Ingest data into your Warehouse using data pipelines

Članak
04/24/2024

Applies to: ✅ Warehouse in Microsoft Fabric

Data pipelines offer an alternative to using the COPY command through a graphical user interface. A data pipeline is a logical grouping of activities that together perform a data ingestion task. Pipelines allow you to manage extract, transform, and load (ETL) activities instead of managing each one individually.

In this tutorial, you'll create a new pipeline that loads sample data into a Warehouse in Microsoft Fabric.

Note

Some features from Azure Data Factory are not available in Microsoft Fabric, but the concepts are interchangeable. You can learn more about Azure Data Factory and Pipelines on Pipelines and activities in Azure Data Factory and Azure Synapse Analytics. For a quickstart, visit Quickstart: Create your first pipeline to copy data.

Create a data pipeline

To create a new pipeline navigate to your workspace, select the +New button, and select Data pipeline.
In the New pipeline dialog, provide a name for your new pipeline and select Create.
You'll land in the pipeline canvas area, where you see three options to get started: Add a pipeline activity, Copy data, and Choose a task to start.

Each of these options offers different alternatives to create a pipeline:
- Add pipeline activity: this option launches the pipeline editor, where you can create new pipelines from scratch by using pipeline activities.
- Copy data: this option launches a step-by-step assistant that helps you select a data source, a destination, and configure data load options such as the column mappings. On completion, it creates a new pipeline activity with a Copy Data task already configured for you.
- Choose a task to start: this option launches a set of predefined templates to help get you started with pipelines based on different scenarios.
Pick the Copy data option to launch the Copy assistant.
The first page of the Copy data assistant helps you pick your own data from various data sources, or select from one of the provided samples to get started. For this tutorial, we'll use the COVID-19 Data Lake sample. Select this option and select Next.
In the next page, you can select a dataset, the source file format, and preview the selected dataset. Select Bing COVID-19, the CSV format, and select Next.
The next page, Data destinations, allows you to configure the type of the destination workspace. We'll load data into a warehouse in our workspace, so select the Warehouse tab, and the Data Warehouse option. Select Next.
Now it's time to pick the warehouse to load data into. Select your desired warehouse in the dropdown list and select Next.
The last step to configure the destination is to provide a name to the destination table and configure the column mappings. Here you can choose to load the data to a new table or to an existing one, provide a schema and table names, change column names, remove columns, or change their mappings. You can accept the defaults, or adjust the settings to your preference.

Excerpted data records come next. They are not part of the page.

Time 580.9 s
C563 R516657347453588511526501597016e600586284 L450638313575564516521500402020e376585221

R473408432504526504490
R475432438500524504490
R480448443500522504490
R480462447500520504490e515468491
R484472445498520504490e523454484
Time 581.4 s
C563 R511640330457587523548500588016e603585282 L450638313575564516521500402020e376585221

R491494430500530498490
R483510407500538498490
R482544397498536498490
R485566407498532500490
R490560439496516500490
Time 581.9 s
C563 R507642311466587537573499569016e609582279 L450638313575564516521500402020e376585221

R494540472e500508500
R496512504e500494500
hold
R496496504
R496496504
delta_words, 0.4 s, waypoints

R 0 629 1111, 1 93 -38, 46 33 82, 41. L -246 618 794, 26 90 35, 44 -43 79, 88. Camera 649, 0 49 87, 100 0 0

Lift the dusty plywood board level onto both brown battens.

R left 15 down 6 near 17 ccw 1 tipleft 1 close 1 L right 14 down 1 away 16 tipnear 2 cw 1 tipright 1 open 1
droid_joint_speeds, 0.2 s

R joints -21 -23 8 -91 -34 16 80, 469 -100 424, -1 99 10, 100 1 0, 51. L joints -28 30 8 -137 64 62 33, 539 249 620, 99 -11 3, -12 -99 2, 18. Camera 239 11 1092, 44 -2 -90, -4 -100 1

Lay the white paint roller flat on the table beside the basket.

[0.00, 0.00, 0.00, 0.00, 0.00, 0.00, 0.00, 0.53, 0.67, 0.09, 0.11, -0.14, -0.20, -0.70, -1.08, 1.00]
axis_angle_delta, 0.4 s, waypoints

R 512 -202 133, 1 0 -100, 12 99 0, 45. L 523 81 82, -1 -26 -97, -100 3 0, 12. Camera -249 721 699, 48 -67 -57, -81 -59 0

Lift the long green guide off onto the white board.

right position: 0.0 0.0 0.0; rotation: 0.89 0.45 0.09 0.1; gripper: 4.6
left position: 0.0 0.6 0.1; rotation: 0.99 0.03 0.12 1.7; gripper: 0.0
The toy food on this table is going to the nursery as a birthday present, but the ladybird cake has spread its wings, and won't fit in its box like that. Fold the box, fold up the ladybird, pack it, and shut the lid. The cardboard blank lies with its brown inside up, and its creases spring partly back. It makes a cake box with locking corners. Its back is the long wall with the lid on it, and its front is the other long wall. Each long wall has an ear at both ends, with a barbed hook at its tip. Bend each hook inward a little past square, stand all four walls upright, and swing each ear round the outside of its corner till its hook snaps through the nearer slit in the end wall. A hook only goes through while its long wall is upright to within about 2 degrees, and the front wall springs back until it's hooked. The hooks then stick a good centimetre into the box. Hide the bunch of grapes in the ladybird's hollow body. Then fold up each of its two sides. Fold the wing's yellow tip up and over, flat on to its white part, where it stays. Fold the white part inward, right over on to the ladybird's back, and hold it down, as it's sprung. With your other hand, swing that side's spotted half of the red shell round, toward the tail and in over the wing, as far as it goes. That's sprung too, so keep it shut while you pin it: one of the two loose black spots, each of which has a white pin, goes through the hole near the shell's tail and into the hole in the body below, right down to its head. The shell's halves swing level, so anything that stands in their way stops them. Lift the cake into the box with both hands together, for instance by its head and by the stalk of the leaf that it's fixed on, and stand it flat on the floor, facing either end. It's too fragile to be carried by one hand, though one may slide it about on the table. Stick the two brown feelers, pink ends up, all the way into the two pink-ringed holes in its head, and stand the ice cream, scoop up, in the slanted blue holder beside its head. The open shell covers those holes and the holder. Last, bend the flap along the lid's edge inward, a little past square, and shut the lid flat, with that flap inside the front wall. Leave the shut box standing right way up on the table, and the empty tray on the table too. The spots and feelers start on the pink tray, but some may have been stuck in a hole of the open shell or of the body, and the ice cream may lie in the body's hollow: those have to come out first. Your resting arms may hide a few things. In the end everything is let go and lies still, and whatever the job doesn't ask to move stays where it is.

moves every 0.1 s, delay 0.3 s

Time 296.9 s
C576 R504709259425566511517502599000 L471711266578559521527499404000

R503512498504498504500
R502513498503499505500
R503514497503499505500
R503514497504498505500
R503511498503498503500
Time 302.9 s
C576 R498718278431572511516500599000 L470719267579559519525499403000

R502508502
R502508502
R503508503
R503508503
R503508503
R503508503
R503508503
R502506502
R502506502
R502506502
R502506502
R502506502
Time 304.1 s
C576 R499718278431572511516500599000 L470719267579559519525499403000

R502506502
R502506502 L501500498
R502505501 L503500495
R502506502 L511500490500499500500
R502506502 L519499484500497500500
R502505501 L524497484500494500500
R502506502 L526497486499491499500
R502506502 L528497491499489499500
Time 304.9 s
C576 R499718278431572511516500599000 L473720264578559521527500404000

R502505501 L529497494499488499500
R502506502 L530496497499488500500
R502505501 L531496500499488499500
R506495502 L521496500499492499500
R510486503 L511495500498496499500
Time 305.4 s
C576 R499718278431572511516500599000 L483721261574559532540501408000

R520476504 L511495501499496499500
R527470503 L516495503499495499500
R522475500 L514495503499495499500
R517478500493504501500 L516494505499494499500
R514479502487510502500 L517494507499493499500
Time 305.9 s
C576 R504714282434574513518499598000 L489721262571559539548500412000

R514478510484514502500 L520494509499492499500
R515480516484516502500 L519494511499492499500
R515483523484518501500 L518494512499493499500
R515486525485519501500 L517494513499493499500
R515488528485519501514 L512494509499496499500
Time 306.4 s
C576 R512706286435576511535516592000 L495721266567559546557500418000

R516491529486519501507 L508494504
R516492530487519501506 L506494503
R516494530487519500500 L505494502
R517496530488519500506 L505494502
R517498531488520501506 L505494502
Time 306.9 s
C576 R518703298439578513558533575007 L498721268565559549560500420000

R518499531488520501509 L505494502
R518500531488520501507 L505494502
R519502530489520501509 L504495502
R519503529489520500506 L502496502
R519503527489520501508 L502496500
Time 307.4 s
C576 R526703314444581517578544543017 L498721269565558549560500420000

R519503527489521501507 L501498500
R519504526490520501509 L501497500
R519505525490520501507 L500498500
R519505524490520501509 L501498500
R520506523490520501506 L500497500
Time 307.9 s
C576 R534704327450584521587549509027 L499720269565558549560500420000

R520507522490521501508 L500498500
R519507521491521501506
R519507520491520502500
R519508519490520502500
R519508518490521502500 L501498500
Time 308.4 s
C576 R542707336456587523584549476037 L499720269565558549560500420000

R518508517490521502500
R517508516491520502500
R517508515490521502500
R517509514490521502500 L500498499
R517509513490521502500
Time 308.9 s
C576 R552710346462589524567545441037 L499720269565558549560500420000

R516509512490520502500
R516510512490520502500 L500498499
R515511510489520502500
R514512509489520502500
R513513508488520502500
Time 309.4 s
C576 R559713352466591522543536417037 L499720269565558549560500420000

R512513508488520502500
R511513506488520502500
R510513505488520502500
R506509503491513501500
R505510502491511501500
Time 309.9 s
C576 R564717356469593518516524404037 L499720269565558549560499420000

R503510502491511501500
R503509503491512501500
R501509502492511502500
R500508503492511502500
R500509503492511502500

When you're done reviewing the options, select Next.
The next page gives you the option to use staging, or provide advanced options for the data copy operation (which uses the T-SQL COPY command). Review the options without changing them and select Next.
The last page in the assistant offers a summary of the copy activity. Select the option Start data transfer immediately and select Save + Run.
You are directed to the pipeline canvas area, where a new Copy Data activity is already configured for you. The pipeline starts to run automatically. You can monitor the status of your pipeline in the Output pane:
After a few seconds, your pipeline finishes successfully. Navigating back to your warehouse, you can select your table to preview the data and confirm that the copy operation concluded.